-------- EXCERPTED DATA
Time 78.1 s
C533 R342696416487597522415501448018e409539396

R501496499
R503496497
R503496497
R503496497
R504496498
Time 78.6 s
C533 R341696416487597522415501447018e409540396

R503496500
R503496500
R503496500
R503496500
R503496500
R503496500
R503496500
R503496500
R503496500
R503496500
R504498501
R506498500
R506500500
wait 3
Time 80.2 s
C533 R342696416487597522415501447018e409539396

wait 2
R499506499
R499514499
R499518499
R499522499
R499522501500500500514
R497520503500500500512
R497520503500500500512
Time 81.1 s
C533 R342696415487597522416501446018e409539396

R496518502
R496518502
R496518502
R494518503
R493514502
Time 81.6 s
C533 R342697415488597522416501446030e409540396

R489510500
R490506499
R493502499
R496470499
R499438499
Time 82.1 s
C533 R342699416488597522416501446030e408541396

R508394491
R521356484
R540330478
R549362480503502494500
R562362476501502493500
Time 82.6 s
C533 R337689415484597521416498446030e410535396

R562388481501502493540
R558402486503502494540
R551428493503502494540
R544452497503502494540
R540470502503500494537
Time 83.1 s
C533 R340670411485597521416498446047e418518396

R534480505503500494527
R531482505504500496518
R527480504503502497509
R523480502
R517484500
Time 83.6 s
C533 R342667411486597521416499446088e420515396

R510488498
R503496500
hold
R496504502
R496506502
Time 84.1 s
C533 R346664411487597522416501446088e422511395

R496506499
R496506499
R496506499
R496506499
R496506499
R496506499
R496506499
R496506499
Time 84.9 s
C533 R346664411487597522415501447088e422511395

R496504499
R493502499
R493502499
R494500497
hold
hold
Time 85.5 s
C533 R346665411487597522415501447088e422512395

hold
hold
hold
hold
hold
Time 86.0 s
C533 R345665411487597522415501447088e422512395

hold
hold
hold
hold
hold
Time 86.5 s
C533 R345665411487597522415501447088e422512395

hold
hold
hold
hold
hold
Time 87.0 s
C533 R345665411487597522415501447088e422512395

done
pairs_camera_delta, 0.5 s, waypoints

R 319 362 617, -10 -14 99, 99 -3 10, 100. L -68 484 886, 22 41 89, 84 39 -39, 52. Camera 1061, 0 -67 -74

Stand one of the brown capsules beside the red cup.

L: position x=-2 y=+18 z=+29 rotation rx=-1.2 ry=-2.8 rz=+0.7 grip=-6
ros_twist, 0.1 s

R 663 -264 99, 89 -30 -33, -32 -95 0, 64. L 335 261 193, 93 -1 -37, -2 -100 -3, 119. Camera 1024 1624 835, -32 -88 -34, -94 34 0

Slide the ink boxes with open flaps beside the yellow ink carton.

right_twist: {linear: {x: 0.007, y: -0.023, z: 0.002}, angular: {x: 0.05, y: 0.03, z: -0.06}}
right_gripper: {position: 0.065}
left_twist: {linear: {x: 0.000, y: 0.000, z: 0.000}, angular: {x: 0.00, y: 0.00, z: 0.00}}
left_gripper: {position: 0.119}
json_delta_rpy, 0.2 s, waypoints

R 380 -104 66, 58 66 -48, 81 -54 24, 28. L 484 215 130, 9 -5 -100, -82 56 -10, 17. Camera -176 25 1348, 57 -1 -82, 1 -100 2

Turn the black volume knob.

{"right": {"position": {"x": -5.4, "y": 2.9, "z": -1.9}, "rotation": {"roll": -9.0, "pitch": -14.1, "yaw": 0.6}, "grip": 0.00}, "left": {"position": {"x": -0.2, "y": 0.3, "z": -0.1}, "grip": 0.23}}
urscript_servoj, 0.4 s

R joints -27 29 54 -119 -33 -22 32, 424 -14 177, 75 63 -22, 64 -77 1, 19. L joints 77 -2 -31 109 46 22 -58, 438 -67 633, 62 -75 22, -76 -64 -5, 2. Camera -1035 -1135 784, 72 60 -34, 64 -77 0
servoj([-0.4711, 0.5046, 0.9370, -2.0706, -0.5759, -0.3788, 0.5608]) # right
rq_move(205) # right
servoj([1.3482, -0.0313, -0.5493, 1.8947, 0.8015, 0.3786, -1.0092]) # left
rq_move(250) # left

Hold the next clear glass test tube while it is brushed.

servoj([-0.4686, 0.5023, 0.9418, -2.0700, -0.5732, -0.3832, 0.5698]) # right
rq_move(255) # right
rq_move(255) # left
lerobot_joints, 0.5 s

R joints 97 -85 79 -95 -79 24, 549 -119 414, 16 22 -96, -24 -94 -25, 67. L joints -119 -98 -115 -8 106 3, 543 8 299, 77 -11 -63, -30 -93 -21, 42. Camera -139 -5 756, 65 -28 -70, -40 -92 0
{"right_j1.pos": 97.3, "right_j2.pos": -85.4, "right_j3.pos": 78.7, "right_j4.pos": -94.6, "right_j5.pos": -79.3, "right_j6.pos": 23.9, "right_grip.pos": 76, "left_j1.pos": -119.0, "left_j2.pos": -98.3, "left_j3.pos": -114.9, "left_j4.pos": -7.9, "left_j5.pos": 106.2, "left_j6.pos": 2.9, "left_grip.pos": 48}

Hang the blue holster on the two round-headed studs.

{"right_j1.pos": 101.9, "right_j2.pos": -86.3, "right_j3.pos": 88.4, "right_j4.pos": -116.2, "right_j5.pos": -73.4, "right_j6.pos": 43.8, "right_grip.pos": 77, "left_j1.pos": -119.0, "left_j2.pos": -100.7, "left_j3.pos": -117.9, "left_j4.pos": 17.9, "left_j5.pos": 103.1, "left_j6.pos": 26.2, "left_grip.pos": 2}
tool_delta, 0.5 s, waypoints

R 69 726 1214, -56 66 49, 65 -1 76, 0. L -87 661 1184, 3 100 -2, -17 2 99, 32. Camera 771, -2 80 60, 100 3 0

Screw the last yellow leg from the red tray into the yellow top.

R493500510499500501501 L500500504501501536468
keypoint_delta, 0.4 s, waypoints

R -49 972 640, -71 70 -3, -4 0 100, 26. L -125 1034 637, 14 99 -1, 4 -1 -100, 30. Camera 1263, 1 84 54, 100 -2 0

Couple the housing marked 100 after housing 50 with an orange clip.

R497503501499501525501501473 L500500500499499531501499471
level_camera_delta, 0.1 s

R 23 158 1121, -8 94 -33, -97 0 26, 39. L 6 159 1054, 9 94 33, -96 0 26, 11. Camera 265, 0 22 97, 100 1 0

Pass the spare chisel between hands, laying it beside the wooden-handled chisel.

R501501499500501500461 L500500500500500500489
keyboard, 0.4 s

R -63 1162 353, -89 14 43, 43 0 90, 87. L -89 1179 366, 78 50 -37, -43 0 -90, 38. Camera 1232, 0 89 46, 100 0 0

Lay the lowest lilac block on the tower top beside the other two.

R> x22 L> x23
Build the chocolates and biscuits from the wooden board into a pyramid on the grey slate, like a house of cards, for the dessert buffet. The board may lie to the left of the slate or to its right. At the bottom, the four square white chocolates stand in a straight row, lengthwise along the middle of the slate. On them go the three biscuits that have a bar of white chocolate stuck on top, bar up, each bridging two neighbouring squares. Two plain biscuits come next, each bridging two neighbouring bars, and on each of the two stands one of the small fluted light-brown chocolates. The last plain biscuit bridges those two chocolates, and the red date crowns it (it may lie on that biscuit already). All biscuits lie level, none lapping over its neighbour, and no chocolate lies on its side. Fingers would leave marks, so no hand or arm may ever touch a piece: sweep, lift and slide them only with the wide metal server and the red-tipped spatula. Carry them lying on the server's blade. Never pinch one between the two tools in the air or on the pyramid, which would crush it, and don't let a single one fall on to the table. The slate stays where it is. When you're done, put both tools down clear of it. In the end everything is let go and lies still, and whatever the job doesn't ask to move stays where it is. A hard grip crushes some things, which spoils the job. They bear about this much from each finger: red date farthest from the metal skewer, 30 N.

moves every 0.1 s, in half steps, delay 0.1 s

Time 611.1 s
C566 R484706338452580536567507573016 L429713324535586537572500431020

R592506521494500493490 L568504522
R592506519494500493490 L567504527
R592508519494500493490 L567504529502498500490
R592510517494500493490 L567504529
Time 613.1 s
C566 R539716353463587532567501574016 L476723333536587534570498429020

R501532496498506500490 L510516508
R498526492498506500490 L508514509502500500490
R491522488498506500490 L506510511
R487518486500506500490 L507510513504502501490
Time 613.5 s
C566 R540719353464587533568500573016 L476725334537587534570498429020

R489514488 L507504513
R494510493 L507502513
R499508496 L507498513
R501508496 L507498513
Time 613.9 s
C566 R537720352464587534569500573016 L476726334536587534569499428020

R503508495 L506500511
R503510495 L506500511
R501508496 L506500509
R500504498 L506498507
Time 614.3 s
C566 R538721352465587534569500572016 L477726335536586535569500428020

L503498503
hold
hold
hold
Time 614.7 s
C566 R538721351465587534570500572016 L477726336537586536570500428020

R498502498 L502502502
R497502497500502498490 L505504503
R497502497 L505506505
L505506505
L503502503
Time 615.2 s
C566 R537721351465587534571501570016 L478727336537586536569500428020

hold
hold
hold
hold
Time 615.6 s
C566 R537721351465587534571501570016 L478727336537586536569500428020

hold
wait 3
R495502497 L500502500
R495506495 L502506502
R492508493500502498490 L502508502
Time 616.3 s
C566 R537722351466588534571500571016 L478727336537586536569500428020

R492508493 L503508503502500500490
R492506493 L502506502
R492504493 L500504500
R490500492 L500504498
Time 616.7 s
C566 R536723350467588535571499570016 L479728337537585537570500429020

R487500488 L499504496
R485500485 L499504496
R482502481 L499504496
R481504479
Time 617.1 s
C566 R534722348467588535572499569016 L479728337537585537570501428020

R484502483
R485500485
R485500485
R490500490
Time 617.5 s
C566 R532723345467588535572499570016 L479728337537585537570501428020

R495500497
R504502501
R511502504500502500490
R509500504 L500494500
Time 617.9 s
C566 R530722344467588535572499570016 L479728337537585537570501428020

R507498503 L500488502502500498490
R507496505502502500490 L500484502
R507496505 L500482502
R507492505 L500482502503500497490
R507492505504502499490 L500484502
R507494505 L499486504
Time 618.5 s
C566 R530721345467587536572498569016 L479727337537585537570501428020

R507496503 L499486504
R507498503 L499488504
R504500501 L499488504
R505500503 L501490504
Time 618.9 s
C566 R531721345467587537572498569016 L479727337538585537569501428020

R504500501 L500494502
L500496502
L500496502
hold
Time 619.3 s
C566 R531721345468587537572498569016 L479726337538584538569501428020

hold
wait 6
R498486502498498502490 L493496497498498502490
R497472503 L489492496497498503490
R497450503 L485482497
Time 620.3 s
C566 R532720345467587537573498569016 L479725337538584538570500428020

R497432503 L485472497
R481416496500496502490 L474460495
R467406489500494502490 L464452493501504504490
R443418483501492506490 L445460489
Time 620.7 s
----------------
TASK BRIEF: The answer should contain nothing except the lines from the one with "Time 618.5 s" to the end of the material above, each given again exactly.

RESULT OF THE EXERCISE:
Time 618.5 s
C566 R530721345467587536572498569016 L479727337537585537570501428020

R507496503 L499486504
R507498503 L499488504
R504500501 L499488504
R505500503 L501490504
Time 618.9 s
C566 R531721345467587537572498569016 L479727337538585537569501428020

R504500501 L500494502
L500496502
L500496502
hold
Time 619.3 s
C566 R531721345468587537572498569016 L479726337538584538569501428020

hold
wait 6
R498486502498498502490 L493496497498498502490
R497472503 L489492496497498503490
R497450503 L485482497
Time 620.3 s
C566 R532720345467587537573498569016 L479725337538584538570500428020

R497432503 L485472497
R481416496500496502490 L474460495
R467406489500494502490 L464452493501504504490
R443418483501492506490 L445460489
Time 620.7 s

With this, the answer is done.